Want a second set of eyes on your account and your numbers before you scale spend? Book a consultation and we will pressure-test your setup against cost per booked job.
Frequently asked questions
Should HVAC contractors start with Local Services Ads or Search ads?
Start with Local Services Ads. You pay per lead instead of per click, appear above everything else, and average about $51 per lead and $168 per booked job. Add Search ads once your call tracking is solid and you want volume and keyword control beyond what LSAs deliver in your market.
Is the Google Verified badge still a thing for HVAC?
No.

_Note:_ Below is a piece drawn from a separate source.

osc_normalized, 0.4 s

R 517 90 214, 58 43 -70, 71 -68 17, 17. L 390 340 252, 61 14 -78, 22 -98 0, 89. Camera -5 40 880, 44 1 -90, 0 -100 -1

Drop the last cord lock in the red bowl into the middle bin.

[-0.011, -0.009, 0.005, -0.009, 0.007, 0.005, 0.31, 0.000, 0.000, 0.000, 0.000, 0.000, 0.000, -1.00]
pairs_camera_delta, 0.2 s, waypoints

On October 20, 2025 Google merged Google Verified, Google Verified, and License Verified into one “Google Verified” badge, and the money-back guarantee ended November 7, 2025. The blue badge now signals vetting only. Point homeowners to your reviews, warranty, and your own guarantee instead of a Google refund.
How much should an HVAC company budget for Google Ads?

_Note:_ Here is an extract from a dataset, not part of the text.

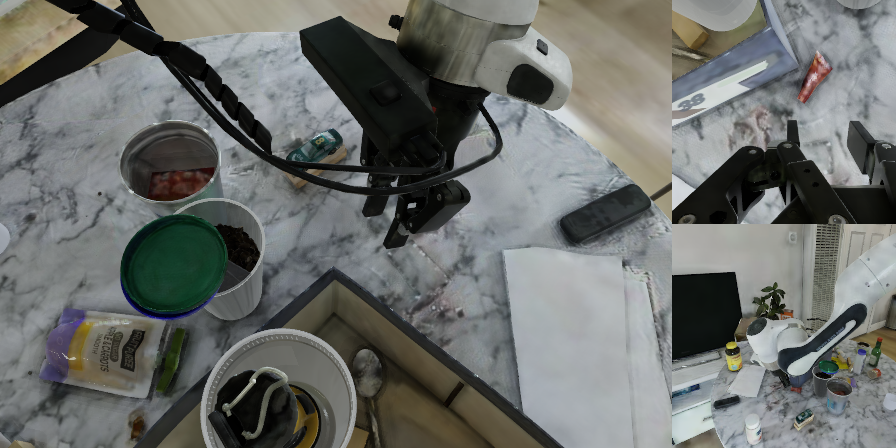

Plan to spend at least $1,500 to $3,000 a month on Search so the algorithm has enough conversions to optimize, plus your LSA lead spend on top. Blended HVAC acquisition cost runs about $296 to $350, and strong operators keep it under $350 while spending 8% to 12% of gross revenue on marketing.
How are Local Services Ads ranked?
Not by bid. Google ranks LSAs mainly on proximity to the searcher, your review score and volume, and responsiveness, meaning how fast and how often you answer LSA calls. Missing calls and stale reviews drop your ranking, so answer every lead and keep new reviews coming in each month.
What is the biggest budget mistake in HVAC Google Ads?
Two tie for first: skipping negative keywords, which pays for job seekers and DIYers, and measuring cost per lead instead of cost per booked job. Angi looks cheap on CPL but costs about $542 per booked job, more than three times LSAs at $168 once you measure what actually gets on the board.
Should HVAC contractors run Performance Max?
Not until conversion tracking counts booked jobs rather than form fills. PMax hides where spend goes and often buys cheap Display and YouTube impressions that rarely book work. If you run it, feed it strong first-party data, exclude brand terms, and audit the placement report so it is not taking credit for calls you would win anyway.